Il se taisait. Je commençais à me dire que j’avais mal joué. Plus précisément, j’éprouvais la même sensation que les (rares) fois où je m’étais fait battre au go pour avoir sous-estimé l’adversaire.

Toujours silencieux, il a lentement remonté la manche de sa veste, et j’ai vu.

C’était encore de l’arithmétique, si l’on veut. Mais ça m’a coupé toute envie de faire le malin.

 

 

Je me sentais sombrer, les yeux fixés sur ces chiffres apparemment lourds de signification, Derambure se taisait, j’imaginais son sourire sinistre et triomphant, quand soudain j’ai pris conscience de mon injustice à l’égard du croissant que je mâchonnais, il m’a redonné de la force et de la clairvoyance, l’idée de calcul ne s’était pas installée pour rien dans mon esprit, je me suis levé, bien décidé à ne pas me laisser intimider, « Je peux ? » j’ai fait et sans attendre la réponse j’ai embarqué le second croissant, salué mon commensal médusé à son tour et je me suis dirigé vers la sortie, cueillant au passage d’autres croissants dans les corbeilles, « Vous le mangez pas ? », en sortant j’en avais le nombre voulu, je me suis retourné, persuadé d’avoir une meute à mes trousses, mais non, tous pétrifiés, s’entreregardant peut-être avec la même expression stupide.

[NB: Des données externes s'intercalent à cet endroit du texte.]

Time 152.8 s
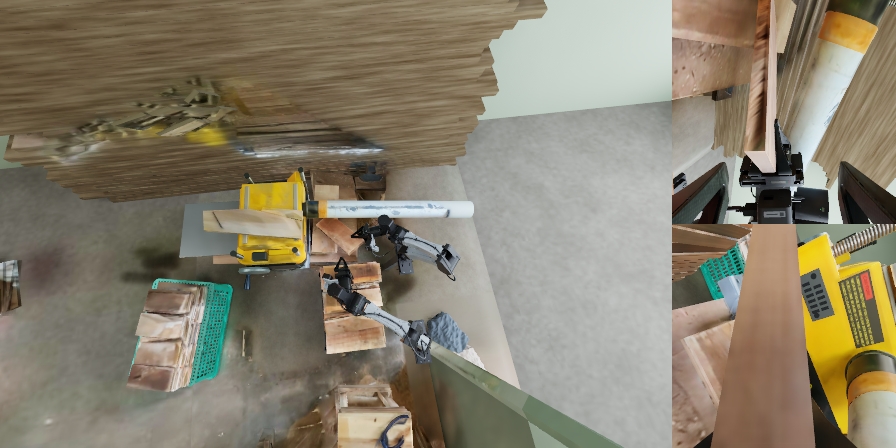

J’avais roulé mon larcin dans mon écharpe pour le transport, je le serrais amoureusement contre ma poitrine, savourais déjà la joie des autres, à qui je conseillerais de tremper pour compenser – désolé – le manque de fraîcheur, j’étais pressé de les retrouver, de les consulter, les copains du moins, et d’abord Constant, sur ce tatouage censé tout expliquer, heureux d’avoir échappé à je ne savais quelle manipulation. Je pensais à des tas de choses en même temps mais tout se tenait, j’avais l’impression de piloter un astronef des plus sophistiqués vers une destination aussi exaltante qu’inconnue.

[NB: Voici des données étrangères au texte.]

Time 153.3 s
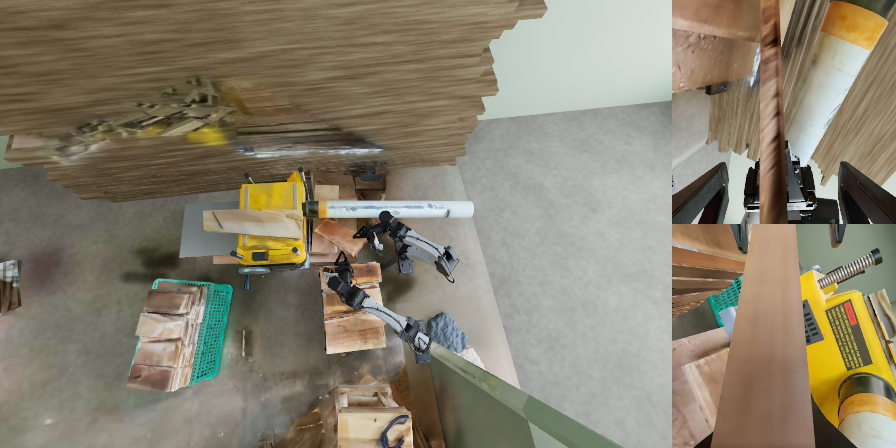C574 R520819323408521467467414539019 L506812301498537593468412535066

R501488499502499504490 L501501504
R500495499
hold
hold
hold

Quand le manoir m’est apparu, au débouché de la ruelle par laquelle j’avais coupé, j’avais tellement de scénarios en tête que je me demandais comment le destin allait bien pouvoir s’arranger pour me surprendre, mais il y parviendrait, ça c’était sûr. Je me suis arrêté un moment à contempler le décor, n’y repérant rien que de familier, c’est fou comme l’inhabituel se rassit vite lui aussi, j’ai gagné l’arrière de la villa et poussé la porte, que j’avais pris soin de bien rajuster sans la fermer complètement.

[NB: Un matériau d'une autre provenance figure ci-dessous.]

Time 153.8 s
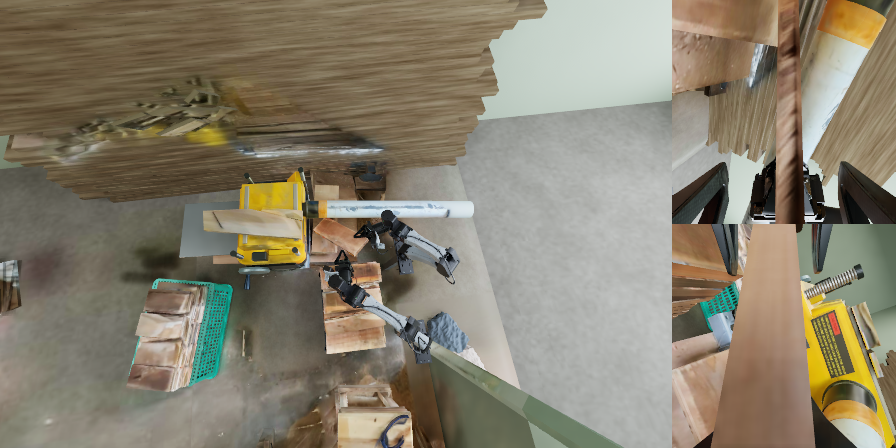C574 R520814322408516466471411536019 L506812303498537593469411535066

Tous dormaient encore ou faisaient semblant. La salle à manger sentait la sueur alcoolisée, la cendre tiède et le champignon, j’ai eu une pensée pour les proprios, à qui cette composition était épargnée. Il faisait moins froid que dehors, quand même, ça valait le coup de refaire du feu. Tant pis ou tant mieux si ça réveillait le fils de la maison. J’avais pour moi le bon sens pratique, en plus du petit déjeuner.

Sur ce dernier point, j’allais devoir essuyer un affront.